Читаем Я отвечаю за все полностью

Ему жалко было сейчас тощего Реглера, и он сердился на себя за эту жалость. «Вот эдакие и Ксюшку убили! — подумал он, но не поверил, что „эдакие“. — Так какие же? — спросил он себя. — Какие?» И не нашелся, что ответить.

— Что будем делать? — спросил Владимир Афанасьевич.

— Вы о чем? — поднял голову Богословский.

— То есть как о чем? О немце.

— Да, да, конечно…

Богословский помолчал, приказал себе не думать, что больной — солдат вермахта. Устименко ждал. Николай Евгеньевич еще занялся животом Реглера, как бы проверяя сам себя, потом сказал себе же: «Так оно и есть, не иначе!» Как всегда, решил учитель, а ученик лишь наклонил голову в знак согласия после слов — «надо оперировать». И Гебейзен, разумеется, согласился, хоть был и рассеян, все искал глазами кого-то. «Не фон Фосса ли?» — подумал Устименко, вспомнив внезапно страшную судьбу австрийца.

Студента осторожно уложили на носилки. Четыре немца, имеющих квалификацию санитаров, умело доставили больного в русскую больницу. Полковник приглашен был также, из педагогических, как выразился Устименко, соображений. Моя руки, хирурги заметили пренебрежительный и нагловатый взгляд выпуклых глаз полковника, которыми он осматривал их бедную, пóтом и кровью восстановленную операционную — жалкую их гордость, то, что называли они только между собою «стыд и срам», и вместе с тем то, чем не могли они не гордиться, потому что все-таки это был Феникс, паршивенький, но тем не менее возродившийся из пепла.

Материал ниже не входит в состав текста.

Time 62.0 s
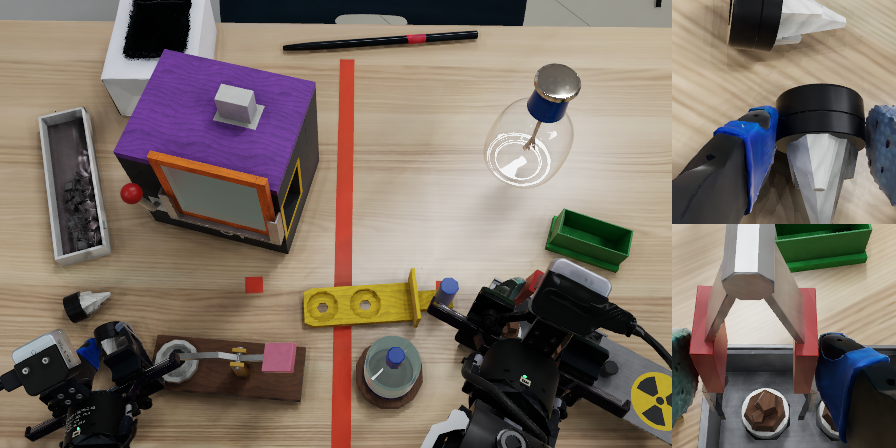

— Я ему в ухо врежу! — пообещал Богословский Устименке.

— Это — без надобности! — спокойно ответил Владимир Афанасьевич. — Он сейчас будет морально уничтожен.

— Вы, товарищ главврач, оптимист, — протянув огромные ручищи сестре, сказал Богословский. — У него и рыло-то, как у гаулейтера…

— Я с гаулейтерами не встречался, не приходилось, — ответил Володя и тут перехватил взгляд, которым старый патологоанатом смотрел на профессора-полковника фон Фосса. — Заметили? — спросил он, толкнув Богословского локтем.

— Давно заметил, — ответил тот, — еще там, в околотке. Этот вполне спокойно может полковника Фосса убить. Геноссе Гебейзен, — негромко позвал он старика и так, чтобы фон Фосс не видел, погрозил Паулю Герхардовичу намыленной лапищей. — В рамочках будем держаться!

— Да, держаться, — согласился австриец.

— Начнем? — осведомился Устименко.

Наркоз давала Катенька Закадычная, и, надо ей отдать справедливость, довольно ловко. Операция прошла нормально, даже красиво, с изяществом и блеском, как всегда, когда «правил и володел» Николай Евгеньевич.

— Ну, так грыжа или плеврит? Спросите у него, геноссе Гебейзен, — велел Богословский, когда картина стала совершенно очевидной. — Почему этот кретин с ученым званием настаивал на своем даже тогда, когда медик-солдат рассказал ему свою историю?

Фон Фоссе облизал красным языком губы упыря и ответил:

— Правы русские коллеги, но этого не может быть.

— Чего не может быть? — тенорком продребезжал Богословский. — Он же видит глазами!

— То есть? — спросил Устименко. — Как не может быть, когда вы видите?

— Вижу, но то, чего не может быть.

— Теперь-то можно ударить? — постным голосом осведомился Богословский у главного врача. — Я аккуратно. В ухо. Со знанием анатомии.

Устименко запретил старым присловьем деда Мефодия:

— Ни боже мой!

А Гебейзен все смотрел на фон Фосса не отрываясь, заходил то справа, то в лицо ему заглядывал прямо, то слева. И шептал, и кивал сам себе…

Наконец Рудди унесли, за ним, выкидывая ноги носками вперед, ушагал полковник, видимо очень гордящийся своей военной выправкой. Доктора размылись, Богословский велел лейтенантику голосом высокого начальства:

— Пусть в лагере в вашем все фрицы и гансы эту историю знают досконально.

Лейтенантик сказал «слушаюсь», но тут же осведомился: зачем?

— А это уж моя забота, — загадочно ответил Богословский.

Но и без лейтенантика в лагере все всё мгновенно проведали, и когда в понедельник вечером Николай Евгеньевич вышел прогуляться, фрицы и гансы стояли за своей проволокой, словно почетный караул, зазывая генерала-доктора посетить их для важнейшего разговора.

Дальше все пошло как по нотам.

Богословский посетил лагерь один — без переводчика.